EGU General Assembly 2020
© Author(s) 2023. This work is distributed under
the Creative Commons Attribution 4.0 License.

Thirty-five million years of changing climate – carbon cycle dynamics

David De Vleeschouwer1, Anna Joy Drury2, Maximilian Vahlenkamp1, Diederik Liebrand1, Fiona Rochholz1, and Heiko Pälike1
David De Vleeschouwer et al.
  • 1Universität Bremen, MARUM, MARUM, Bremen, Germany (
  • 2University College London Earth Sciences, London, United Kingdom

Fifty-one years of scientific ocean drilling through the International Ocean Discovery Program (IODP) and its predecessors generated a treasure trove of Cenozoic climate and carbon cycle dynamics. Yet, it remains unclear how climate system and carbon cycle interacted under changing geologic boundary conditions. Here, we present the carbon isotope (d13C) megasplice, documenting deep-ocean d13C evolution since 35 million years ago (Ma). We juxtapose the d13C megasplice with its d18O counterpart and determine their phase-difference on ~100-kyr eccentricity time-scales. This analysis uncovers that 2.4-Myr eccentricity modulates the in-phase relationship between d13C and d18O during the Oligo-Miocene (34-6 Ma), potentially related to changes in continental weathering. At 6 Ma, a striking switch from in-phase to anti-phase behaviour occurs, signalling a threshold in the climate system. We hypothesize that Arctic glaciation and the emergence of bipolar ice sheets enabled eccentricity to exert a major influence on the size of continental carbon reservoirs.
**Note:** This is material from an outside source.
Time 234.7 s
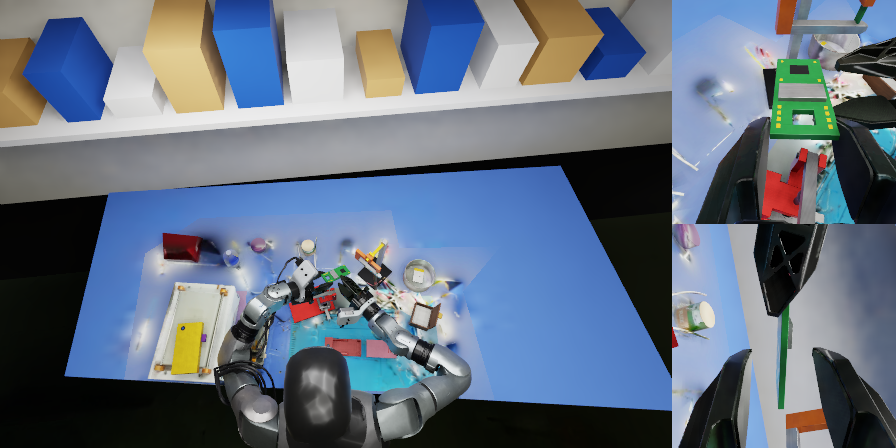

Our results suggest that a reverse change in climate - carbon cycle interaction should be anticipated if CO2 levels rise further and we return to a world of unipolar ice sheets.

How to cite: De Vleeschouwer, D., Drury, A. J., Vahlenkamp, M., Liebrand, D., Rochholz, F., and Pälike, H.: Thirty-five million years of changing climate – carbon cycle dynamics, EGU General Assembly 2020, Online, 4–8 May 2020, EGU2020-21479,, 2020.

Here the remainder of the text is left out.